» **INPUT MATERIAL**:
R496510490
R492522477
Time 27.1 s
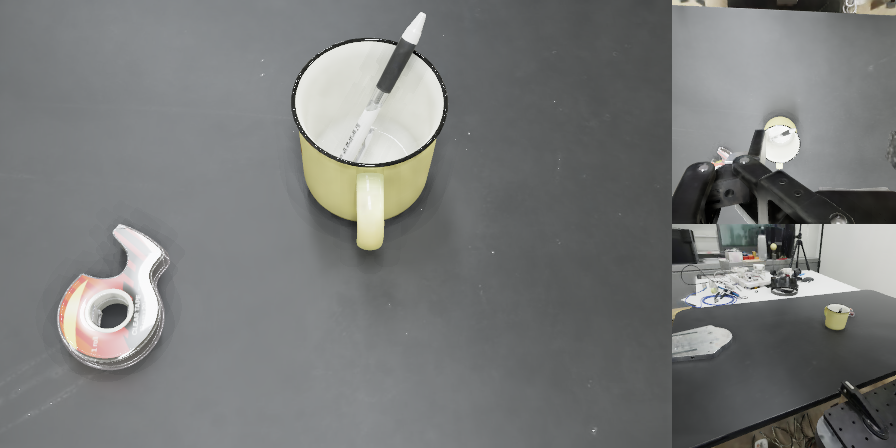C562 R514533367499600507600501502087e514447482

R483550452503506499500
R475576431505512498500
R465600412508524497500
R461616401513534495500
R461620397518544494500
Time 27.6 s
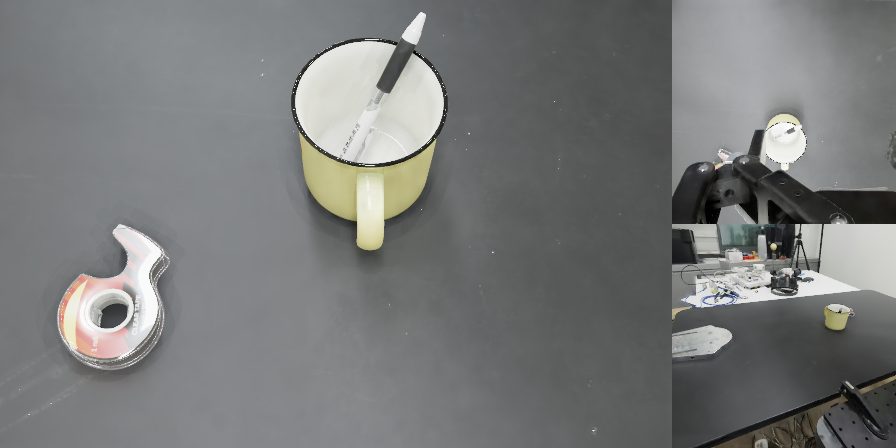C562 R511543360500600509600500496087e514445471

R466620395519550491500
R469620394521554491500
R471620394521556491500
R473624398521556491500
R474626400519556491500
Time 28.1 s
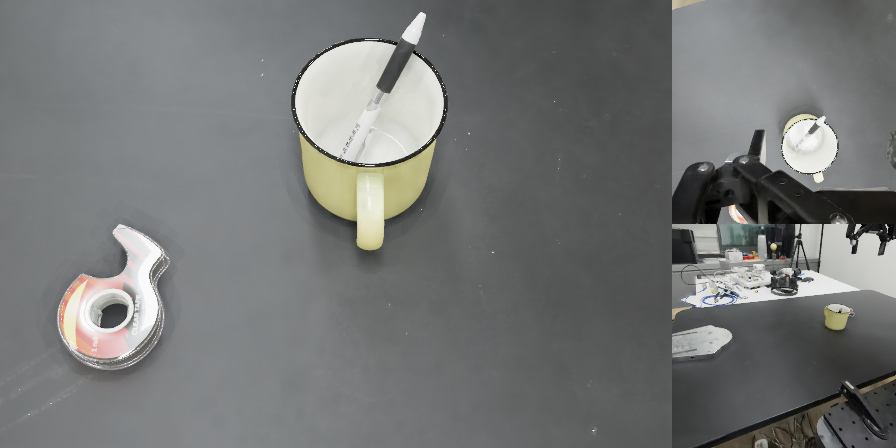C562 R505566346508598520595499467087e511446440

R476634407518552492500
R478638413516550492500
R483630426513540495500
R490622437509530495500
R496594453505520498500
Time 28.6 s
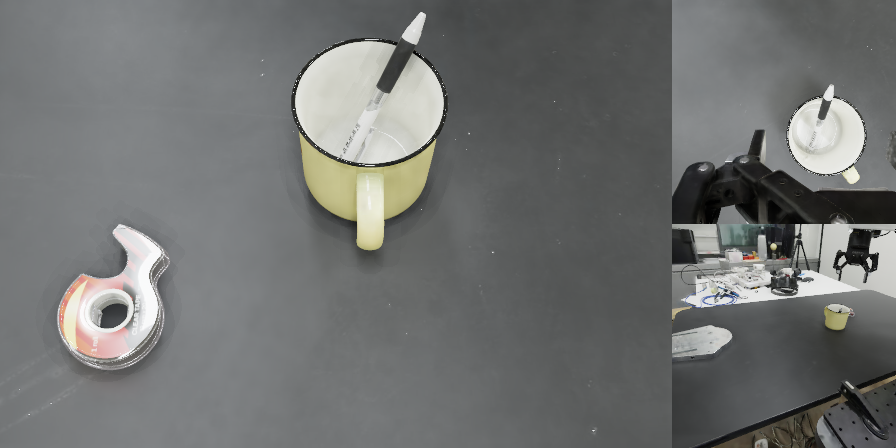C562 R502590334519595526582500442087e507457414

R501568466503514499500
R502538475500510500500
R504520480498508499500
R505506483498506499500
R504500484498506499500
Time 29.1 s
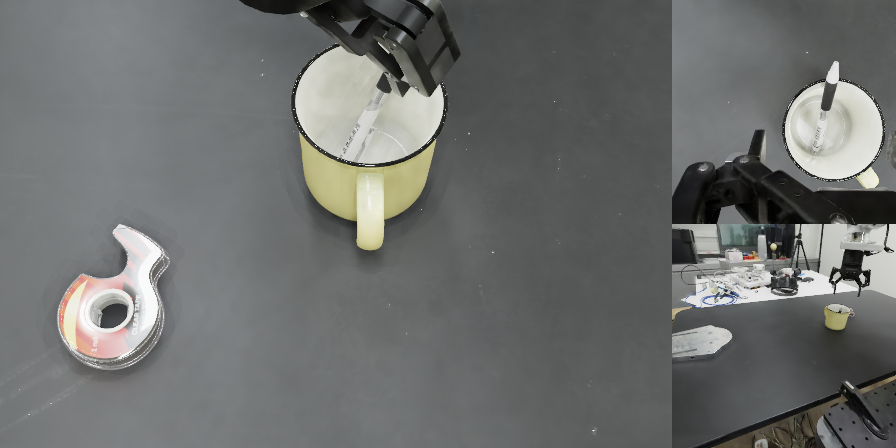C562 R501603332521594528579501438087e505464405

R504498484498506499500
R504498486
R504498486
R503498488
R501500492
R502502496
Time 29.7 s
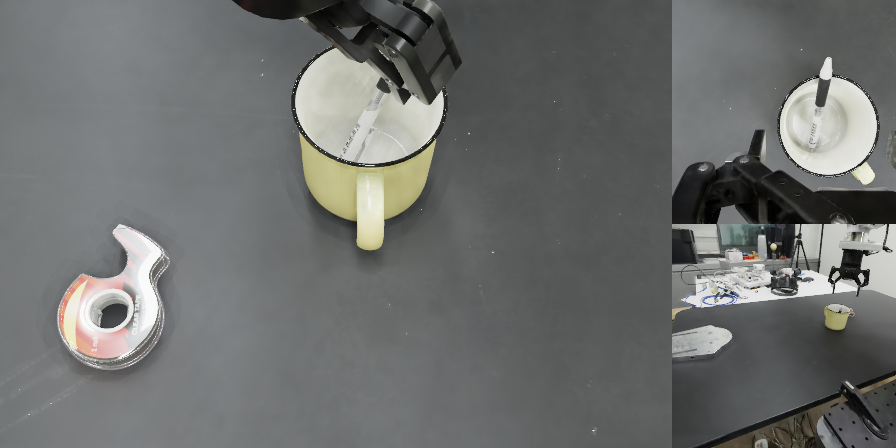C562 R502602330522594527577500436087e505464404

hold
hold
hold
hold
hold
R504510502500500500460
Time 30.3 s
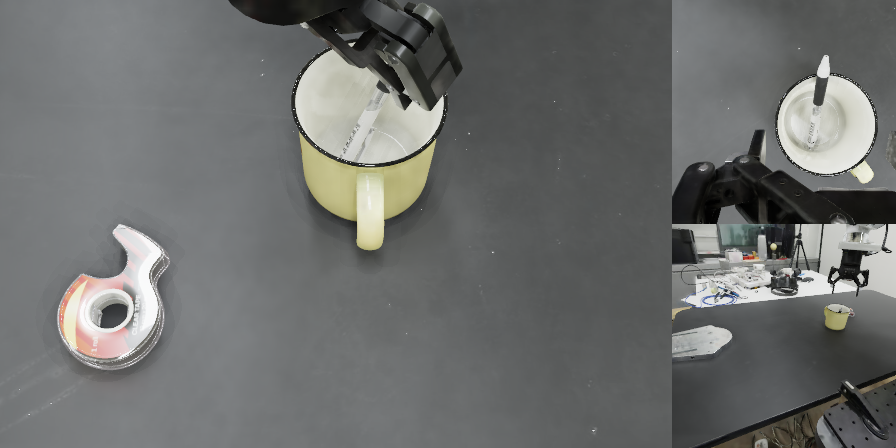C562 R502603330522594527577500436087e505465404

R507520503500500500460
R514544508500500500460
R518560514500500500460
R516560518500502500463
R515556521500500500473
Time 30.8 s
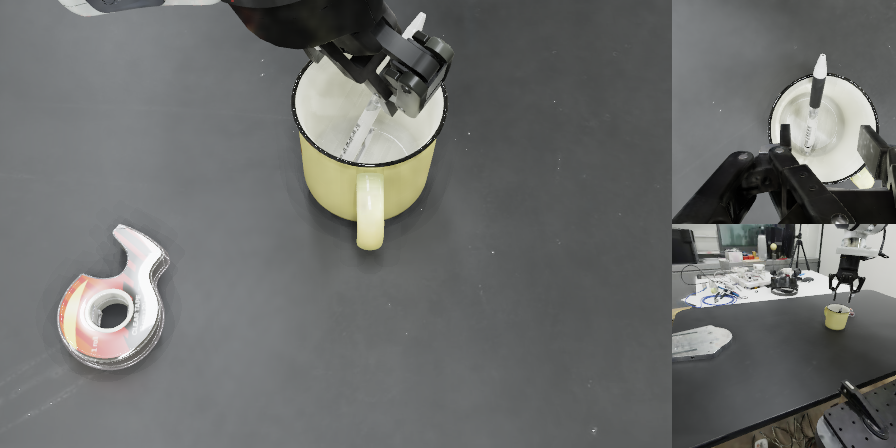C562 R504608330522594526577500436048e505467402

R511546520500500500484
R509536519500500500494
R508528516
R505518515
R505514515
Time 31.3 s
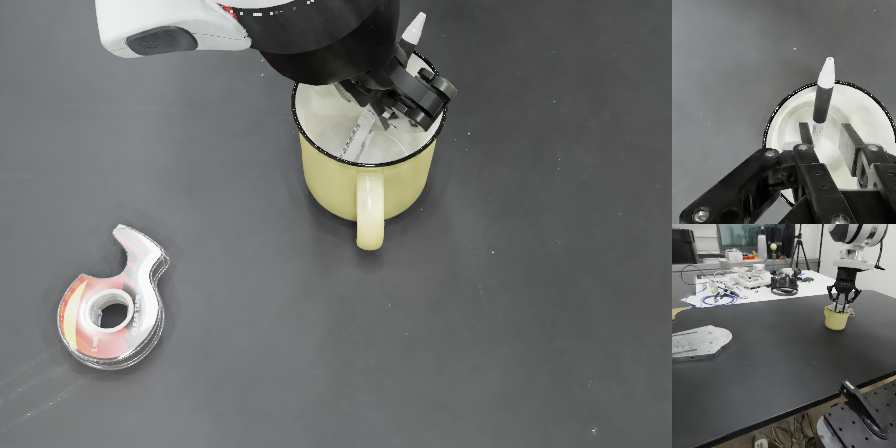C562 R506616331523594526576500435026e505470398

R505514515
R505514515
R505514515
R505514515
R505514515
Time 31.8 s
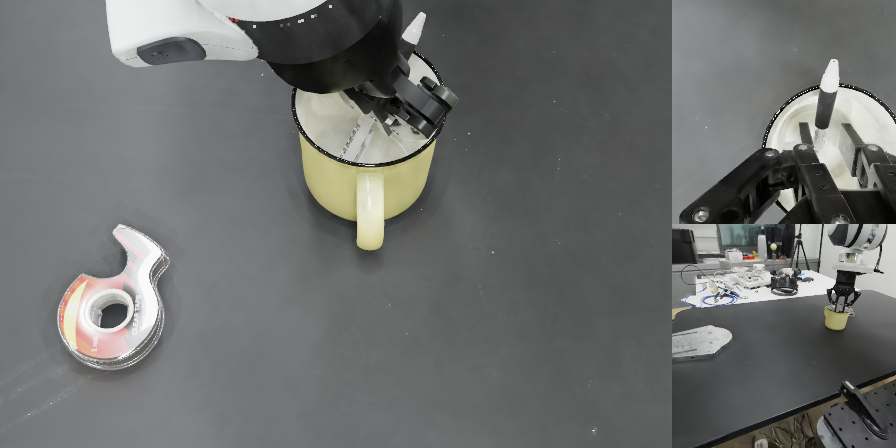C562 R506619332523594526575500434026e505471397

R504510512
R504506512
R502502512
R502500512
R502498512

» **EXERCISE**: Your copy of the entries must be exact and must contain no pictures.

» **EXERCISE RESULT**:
R496510490
R492522477
Time 27.1 s
C562 R514533367499600507600501502087e514447482

R483550452503506499500
R475576431505512498500
R465600412508524497500
R461616401513534495500
R461620397518544494500
Time 27.6 s
C562 R511543360500600509600500496087e514445471

R466620395519550491500
R469620394521554491500
R471620394521556491500
R473624398521556491500
R474626400519556491500
Time 28.1 s
C562 R505566346508598520595499467087e511446440

R476634407518552492500
R478638413516550492500
R483630426513540495500
R490622437509530495500
R496594453505520498500
Time 28.6 s
C562 R502590334519595526582500442087e507457414

R501568466503514499500
R502538475500510500500
R504520480498508499500
R505506483498506499500
R504500484498506499500
Time 29.1 s
C562 R501603332521594528579501438087e505464405

R504498484498506499500
R504498486
R504498486
R503498488
R501500492
R502502496
Time 29.7 s
C562 R502602330522594527577500436087e505464404

hold
hold
hold
hold
hold
R504510502500500500460
Time 30.3 s
C562 R502603330522594527577500436087e505465404

R507520503500500500460
R514544508500500500460
R518560514500500500460
R516560518500502500463
R515556521500500500473
Time 30.8 s
C562 R504608330522594526577500436048e505467402

R511546520500500500484
R509536519500500500494
R508528516
R505518515
R505514515
Time 31.3 s
C562 R506616331523594526576500435026e505470398

R505514515
R505514515
R505514515
R505514515
R505514515
Time 31.8 s
C562 R506619332523594526575500434026e505471397

R504510512
R504506512
R502502512
R502500512
R502498512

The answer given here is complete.